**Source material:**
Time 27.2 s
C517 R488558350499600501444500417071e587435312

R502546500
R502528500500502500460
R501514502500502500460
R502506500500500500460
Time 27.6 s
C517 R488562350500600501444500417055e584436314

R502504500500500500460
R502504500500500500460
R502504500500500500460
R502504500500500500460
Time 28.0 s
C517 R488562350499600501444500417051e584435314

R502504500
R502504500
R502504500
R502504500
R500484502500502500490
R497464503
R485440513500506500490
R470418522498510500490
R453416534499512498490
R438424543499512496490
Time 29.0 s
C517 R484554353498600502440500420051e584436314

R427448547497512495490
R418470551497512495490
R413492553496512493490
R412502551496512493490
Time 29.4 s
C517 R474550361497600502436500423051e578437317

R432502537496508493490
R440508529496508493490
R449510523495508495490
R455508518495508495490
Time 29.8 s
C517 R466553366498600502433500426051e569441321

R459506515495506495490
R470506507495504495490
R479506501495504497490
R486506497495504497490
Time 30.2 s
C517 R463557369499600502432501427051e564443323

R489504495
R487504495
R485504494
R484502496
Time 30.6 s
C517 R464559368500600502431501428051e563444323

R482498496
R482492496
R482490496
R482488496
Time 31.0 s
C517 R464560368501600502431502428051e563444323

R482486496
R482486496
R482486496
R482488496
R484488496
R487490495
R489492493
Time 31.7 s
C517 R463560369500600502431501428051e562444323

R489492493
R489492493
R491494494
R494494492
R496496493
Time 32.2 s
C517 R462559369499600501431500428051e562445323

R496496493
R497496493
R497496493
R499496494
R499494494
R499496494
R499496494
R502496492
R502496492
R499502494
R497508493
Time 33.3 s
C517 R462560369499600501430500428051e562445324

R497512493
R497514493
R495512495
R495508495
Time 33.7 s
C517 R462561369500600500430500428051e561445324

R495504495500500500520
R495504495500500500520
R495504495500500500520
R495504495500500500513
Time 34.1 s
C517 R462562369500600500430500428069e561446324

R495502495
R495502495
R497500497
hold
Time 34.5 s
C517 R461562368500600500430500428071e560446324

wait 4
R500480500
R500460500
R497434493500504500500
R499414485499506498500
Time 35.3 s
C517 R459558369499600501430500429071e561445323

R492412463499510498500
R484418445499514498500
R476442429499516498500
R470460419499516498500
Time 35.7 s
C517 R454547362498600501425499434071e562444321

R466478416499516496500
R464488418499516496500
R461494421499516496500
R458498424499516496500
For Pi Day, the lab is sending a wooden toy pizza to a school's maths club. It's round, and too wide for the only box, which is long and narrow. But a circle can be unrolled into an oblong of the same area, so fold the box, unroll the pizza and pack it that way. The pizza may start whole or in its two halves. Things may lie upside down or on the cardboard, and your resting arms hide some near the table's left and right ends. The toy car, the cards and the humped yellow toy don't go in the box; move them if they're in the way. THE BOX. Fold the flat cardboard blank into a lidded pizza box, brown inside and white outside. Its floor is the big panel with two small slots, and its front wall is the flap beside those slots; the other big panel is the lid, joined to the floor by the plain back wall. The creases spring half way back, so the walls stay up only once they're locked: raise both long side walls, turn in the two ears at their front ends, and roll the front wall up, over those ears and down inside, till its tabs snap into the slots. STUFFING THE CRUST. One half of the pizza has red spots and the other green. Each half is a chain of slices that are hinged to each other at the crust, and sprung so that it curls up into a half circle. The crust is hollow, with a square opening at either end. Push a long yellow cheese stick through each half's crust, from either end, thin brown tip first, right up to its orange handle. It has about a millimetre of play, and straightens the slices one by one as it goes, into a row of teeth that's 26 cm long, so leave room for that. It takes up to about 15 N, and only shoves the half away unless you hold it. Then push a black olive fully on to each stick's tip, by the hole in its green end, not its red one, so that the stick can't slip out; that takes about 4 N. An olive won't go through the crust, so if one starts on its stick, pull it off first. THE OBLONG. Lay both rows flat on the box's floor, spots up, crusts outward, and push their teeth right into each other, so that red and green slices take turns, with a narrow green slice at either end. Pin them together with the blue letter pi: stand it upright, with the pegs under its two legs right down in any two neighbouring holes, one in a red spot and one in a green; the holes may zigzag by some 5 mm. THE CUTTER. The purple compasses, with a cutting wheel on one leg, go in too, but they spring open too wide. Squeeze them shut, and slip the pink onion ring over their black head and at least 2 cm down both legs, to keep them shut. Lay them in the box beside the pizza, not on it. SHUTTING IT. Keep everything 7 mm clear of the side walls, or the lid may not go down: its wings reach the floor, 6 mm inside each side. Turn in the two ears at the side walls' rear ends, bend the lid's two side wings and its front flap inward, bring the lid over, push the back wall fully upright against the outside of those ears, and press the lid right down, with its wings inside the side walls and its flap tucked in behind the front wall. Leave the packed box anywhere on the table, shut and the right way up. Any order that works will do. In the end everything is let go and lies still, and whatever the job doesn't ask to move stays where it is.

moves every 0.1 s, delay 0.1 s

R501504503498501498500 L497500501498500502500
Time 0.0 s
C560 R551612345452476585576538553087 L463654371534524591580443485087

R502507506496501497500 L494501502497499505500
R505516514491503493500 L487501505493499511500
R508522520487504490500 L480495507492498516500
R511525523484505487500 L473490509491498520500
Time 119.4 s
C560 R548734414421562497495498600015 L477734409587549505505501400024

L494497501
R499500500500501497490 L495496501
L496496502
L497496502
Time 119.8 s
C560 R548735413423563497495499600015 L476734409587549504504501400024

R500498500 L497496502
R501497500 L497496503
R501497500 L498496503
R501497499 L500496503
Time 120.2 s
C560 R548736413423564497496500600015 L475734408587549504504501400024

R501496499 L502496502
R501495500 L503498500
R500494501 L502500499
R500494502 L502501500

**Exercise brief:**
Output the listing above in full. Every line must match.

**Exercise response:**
Time 27.2 s
C517 R488558350499600501444500417071e587435312

R502546500
R502528500500502500460
R501514502500502500460
R502506500500500500460
Time 27.6 s
C517 R488562350500600501444500417055e584436314

R502504500500500500460
R502504500500500500460
R502504500500500500460
R502504500500500500460
Time 28.0 s
C517 R488562350499600501444500417051e584435314

R502504500
R502504500
R502504500
R502504500
R500484502500502500490
R497464503
R485440513500506500490
R470418522498510500490
R453416534499512498490
R438424543499512496490
Time 29.0 s
C517 R484554353498600502440500420051e584436314

R427448547497512495490
R418470551497512495490
R413492553496512493490
R412502551496512493490
Time 29.4 s
C517 R474550361497600502436500423051e578437317

R432502537496508493490
R440508529496508493490
R449510523495508495490
R455508518495508495490
Time 29.8 s
C517 R466553366498600502433500426051e569441321

R459506515495506495490
R470506507495504495490
R479506501495504497490
R486506497495504497490
Time 30.2 s
C517 R463557369499600502432501427051e564443323

R489504495
R487504495
R485504494
R484502496
Time 30.6 s
C517 R464559368500600502431501428051e563444323

R482498496
R482492496
R482490496
R482488496
Time 31.0 s
C517 R464560368501600502431502428051e563444323

R482486496
R482486496
R482486496
R482488496
R484488496
R487490495
R489492493
Time 31.7 s
C517 R463560369500600502431501428051e562444323

R489492493
R489492493
R491494494
R494494492
R496496493
Time 32.2 s
C517 R462559369499600501431500428051e562445323

R496496493
R497496493
R497496493
R499496494
R499494494
R499496494
R499496494
R502496492
R502496492
R499502494
R497508493
Time 33.3 s
C517 R462560369499600501430500428051e562445324

R497512493
R497514493
R495512495
R495508495
Time 33.7 s
C517 R462561369500600500430500428051e561445324

R495504495500500500520
R495504495500500500520
R495504495500500500520
R495504495500500500513
Time 34.1 s
C517 R462562369500600500430500428069e561446324

R495502495
R495502495
R497500497
hold
Time 34.5 s
C517 R461562368500600500430500428071e560446324

wait 4
R500480500
R500460500
R497434493500504500500
R499414485499506498500
Time 35.3 s
C517 R459558369499600501430500429071e561445323

R492412463499510498500
R484418445499514498500
R476442429499516498500
R470460419499516498500
Time 35.7 s
C517 R454547362498600501425499434071e562444321

R466478416499516496500
R464488418499516496500
R461494421499516496500
R458498424499516496500
For Pi Day, the lab is sending a wooden toy pizza to a school's maths club. It's round, and too wide for the only box, which is long and narrow. But a circle can be unrolled into an oblong of the same area, so fold the box, unroll the pizza and pack it that way. The pizza may start whole or in its two halves. Things may lie upside down or on the cardboard, and your resting arms hide some near the table's left and right ends. The toy car, the cards and the humped yellow toy don't go in the box; move them if they're in the way. THE BOX. Fold the flat cardboard blank into a lidded pizza box, brown inside and white outside. Its floor is the big panel with two small slots, and its front wall is the flap beside those slots; the other big panel is the lid, joined to the floor by the plain back wall. The creases spring half way back, so the walls stay up only once they're locked: raise both long side walls, turn in the two ears at their front ends, and roll the front wall up, over those ears and down inside, till its tabs snap into the slots. STUFFING THE CRUST. One half of the pizza has red spots and the other green. Each half is a chain of slices that are hinged to each other at the crust, and sprung so that it curls up into a half circle. The crust is hollow, with a square opening at either end. Push a long yellow cheese stick through each half's crust, from either end, thin brown tip first, right up to its orange handle. It has about a millimetre of play, and straightens the slices one by one as it goes, into a row of teeth that's 26 cm long, so leave room for that. It takes up to about 15 N, and only shoves the half away unless you hold it. Then push a black olive fully on to each stick's tip, by the hole in its green end, not its red one, so that the stick can't slip out; that takes about 4 N. An olive won't go through the crust, so if one starts on its stick, pull it off first. THE OBLONG. Lay both rows flat on the box's floor, spots up, crusts outward, and push their teeth right into each other, so that red and green slices take turns, with a narrow green slice at either end. Pin them together with the blue letter pi: stand it upright, with the pegs under its two legs right down in any two neighbouring holes, one in a red spot and one in a green; the holes may zigzag by some 5 mm. THE CUTTER. The purple compasses, with a cutting wheel on one leg, go in too, but they spring open too wide. Squeeze them shut, and slip the pink onion ring over their black head and at least 2 cm down both legs, to keep them shut. Lay them in the box beside the pizza, not on it. SHUTTING IT. Keep everything 7 mm clear of the side walls, or the lid may not go down: its wings reach the floor, 6 mm inside each side. Turn in the two ears at the side walls' rear ends, bend the lid's two side wings and its front flap inward, bring the lid over, push the back wall fully upright against the outside of those ears, and press the lid right down, with its wings inside the side walls and its flap tucked in behind the front wall. Leave the packed box anywhere on the table, shut and the right way up. Any order that works will do. In the end everything is let go and lies still, and whatever the job doesn't ask to move stays where it is.

moves every 0.1 s, delay 0.1 s

R501504503498501498500 L497500501498500502500
Time 0.0 s
C560 R551612345452476585576538553087 L463654371534524591580443485087

R502507506496501497500 L494501502497499505500
R505516514491503493500 L487501505493499511500
R508522520487504490500 L480495507492498516500
R511525523484505487500 L473490509491498520500
Time 119.4 s
C560 R548734414421562497495498600015 L477734409587549505505501400024

L494497501
R499500500500501497490 L495496501
L496496502
L497496502
Time 119.8 s
C560 R548735413423563497495499600015 L476734409587549504504501400024

R500498500 L497496502
R501497500 L497496503
R501497500 L498496503
R501497499 L500496503
Time 120.2 s
C560 R548736413423564497496500600015 L475734408587549504504501400024

R501496499 L502496502
R501495500 L503498500
R500494501 L502500499
R500494502 L502501500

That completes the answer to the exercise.